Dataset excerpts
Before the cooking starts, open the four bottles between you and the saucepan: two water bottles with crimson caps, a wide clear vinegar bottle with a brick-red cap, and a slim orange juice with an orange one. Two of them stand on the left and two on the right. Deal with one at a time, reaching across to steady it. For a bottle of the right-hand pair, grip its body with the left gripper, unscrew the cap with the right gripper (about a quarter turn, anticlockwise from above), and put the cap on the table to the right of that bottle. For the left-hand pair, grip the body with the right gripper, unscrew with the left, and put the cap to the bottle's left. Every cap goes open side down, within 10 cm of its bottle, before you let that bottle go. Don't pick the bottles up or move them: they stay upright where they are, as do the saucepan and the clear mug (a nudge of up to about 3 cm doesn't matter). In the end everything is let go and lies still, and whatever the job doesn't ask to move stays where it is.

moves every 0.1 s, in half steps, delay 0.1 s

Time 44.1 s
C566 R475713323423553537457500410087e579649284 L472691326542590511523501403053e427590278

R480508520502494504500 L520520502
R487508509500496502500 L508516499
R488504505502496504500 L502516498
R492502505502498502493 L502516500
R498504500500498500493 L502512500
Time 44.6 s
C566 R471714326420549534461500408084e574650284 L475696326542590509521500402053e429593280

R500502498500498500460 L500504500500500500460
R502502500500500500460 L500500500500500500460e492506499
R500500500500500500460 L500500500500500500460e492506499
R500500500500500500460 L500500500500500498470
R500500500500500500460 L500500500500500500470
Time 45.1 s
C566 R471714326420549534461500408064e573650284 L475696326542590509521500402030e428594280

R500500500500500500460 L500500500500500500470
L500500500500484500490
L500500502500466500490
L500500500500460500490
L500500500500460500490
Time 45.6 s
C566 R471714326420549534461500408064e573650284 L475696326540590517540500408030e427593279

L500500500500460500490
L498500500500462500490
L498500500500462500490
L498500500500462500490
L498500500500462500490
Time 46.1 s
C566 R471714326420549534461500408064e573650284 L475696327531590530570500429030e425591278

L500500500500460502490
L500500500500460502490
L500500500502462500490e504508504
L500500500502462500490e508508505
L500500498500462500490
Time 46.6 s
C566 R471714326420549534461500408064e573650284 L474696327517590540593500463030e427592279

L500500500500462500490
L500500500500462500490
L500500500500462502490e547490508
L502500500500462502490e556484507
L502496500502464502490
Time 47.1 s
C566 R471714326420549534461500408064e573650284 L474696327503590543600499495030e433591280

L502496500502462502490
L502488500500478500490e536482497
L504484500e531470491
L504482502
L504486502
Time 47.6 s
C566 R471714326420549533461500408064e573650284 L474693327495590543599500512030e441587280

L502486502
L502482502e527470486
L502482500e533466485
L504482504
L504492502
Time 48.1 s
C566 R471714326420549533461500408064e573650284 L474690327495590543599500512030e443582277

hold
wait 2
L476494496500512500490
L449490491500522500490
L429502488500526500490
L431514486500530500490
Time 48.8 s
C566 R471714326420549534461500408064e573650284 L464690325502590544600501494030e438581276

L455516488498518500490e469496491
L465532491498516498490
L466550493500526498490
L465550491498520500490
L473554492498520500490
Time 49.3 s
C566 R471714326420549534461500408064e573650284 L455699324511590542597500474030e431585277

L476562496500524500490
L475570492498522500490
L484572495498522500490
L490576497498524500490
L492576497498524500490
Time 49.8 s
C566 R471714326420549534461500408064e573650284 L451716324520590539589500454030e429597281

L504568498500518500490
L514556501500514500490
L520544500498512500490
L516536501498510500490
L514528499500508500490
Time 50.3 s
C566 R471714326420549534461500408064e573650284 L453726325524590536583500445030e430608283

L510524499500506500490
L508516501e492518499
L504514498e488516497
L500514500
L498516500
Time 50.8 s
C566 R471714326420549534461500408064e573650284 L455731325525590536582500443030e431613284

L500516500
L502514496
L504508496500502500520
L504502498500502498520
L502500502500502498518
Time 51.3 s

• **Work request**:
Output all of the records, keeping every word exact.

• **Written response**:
Before the cooking starts, open the four bottles between you and the saucepan: two water bottles with crimson caps, a wide clear vinegar bottle with a brick-red cap, and a slim orange juice with an orange one. Two of them stand on the left and two on the right. Deal with one at a time, reaching across to steady it. For a bottle of the right-hand pair, grip its body with the left gripper, unscrew the cap with the right gripper (about a quarter turn, anticlockwise from above), and put the cap on the table to the right of that bottle. For the left-hand pair, grip the body with the right gripper, unscrew with the left, and put the cap to the bottle's left. Every cap goes open side down, within 10 cm of its bottle, before you let that bottle go. Don't pick the bottles up or move them: they stay upright where they are, as do the saucepan and the clear mug (a nudge of up to about 3 cm doesn't matter). In the end everything is let go and lies still, and whatever the job doesn't ask to move stays where it is.

moves every 0.1 s, in half steps, delay 0.1 s

Time 44.1 s
C566 R475713323423553537457500410087e579649284 L472691326542590511523501403053e427590278

R480508520502494504500 L520520502
R487508509500496502500 L508516499
R488504505502496504500 L502516498
R492502505502498502493 L502516500
R498504500500498500493 L502512500
Time 44.6 s
C566 R471714326420549534461500408084e574650284 L475696326542590509521500402053e429593280

R500502498500498500460 L500504500500500500460
R502502500500500500460 L500500500500500500460e492506499
R500500500500500500460 L500500500500500500460e492506499
R500500500500500500460 L500500500500500498470
R500500500500500500460 L500500500500500500470
Time 45.1 s
C566 R471714326420549534461500408064e573650284 L475696326542590509521500402030e428594280

R500500500500500500460 L500500500500500500470
L500500500500484500490
L500500502500466500490
L500500500500460500490
L500500500500460500490
Time 45.6 s
C566 R471714326420549534461500408064e573650284 L475696326540590517540500408030e427593279

L500500500500460500490
L498500500500462500490
L498500500500462500490
L498500500500462500490
L498500500500462500490
Time 46.1 s
C566 R471714326420549534461500408064e573650284 L475696327531590530570500429030e425591278

L500500500500460502490
L500500500500460502490
L500500500502462500490e504508504
L500500500502462500490e508508505
L500500498500462500490
Time 46.6 s
C566 R471714326420549534461500408064e573650284 L474696327517590540593500463030e427592279

L500500500500462500490
L500500500500462500490
L500500500500462502490e547490508
L502500500500462502490e556484507
L502496500502464502490
Time 47.1 s
C566 R471714326420549534461500408064e573650284 L474696327503590543600499495030e433591280

L502496500502462502490
L502488500500478500490e536482497
L504484500e531470491
L504482502
L504486502
Time 47.6 s
C566 R471714326420549533461500408064e573650284 L474693327495590543599500512030e441587280

L502486502
L502482502e527470486
L502482500e533466485
L504482504
L504492502
Time 48.1 s
C566 R471714326420549533461500408064e573650284 L474690327495590543599500512030e443582277

hold
wait 2
L476494496500512500490
L449490491500522500490
L429502488500526500490
L431514486500530500490
Time 48.8 s
C566 R471714326420549534461500408064e573650284 L464690325502590544600501494030e438581276

L455516488498518500490e469496491
L465532491498516498490
L466550493500526498490
L465550491498520500490
L473554492498520500490
Time 49.3 s
C566 R471714326420549534461500408064e573650284 L455699324511590542597500474030e431585277

L476562496500524500490
L475570492498522500490
L484572495498522500490
L490576497498524500490
L492576497498524500490
Time 49.8 s
C566 R471714326420549534461500408064e573650284 L451716324520590539589500454030e429597281

L504568498500518500490
L514556501500514500490
L520544500498512500490
L516536501498510500490
L514528499500508500490
Time 50.3 s
C566 R471714326420549534461500408064e573650284 L453726325524590536583500445030e430608283

L510524499500506500490
L508516501e492518499
L504514498e488516497
L500514500
L498516500
Time 50.8 s
C566 R471714326420549534461500408064e573650284 L455731325525590536582500443030e431613284

L500516500
L502514496
L504508496500502500520
L504502498500502498520
L502500502500502498518
Time 51.3 s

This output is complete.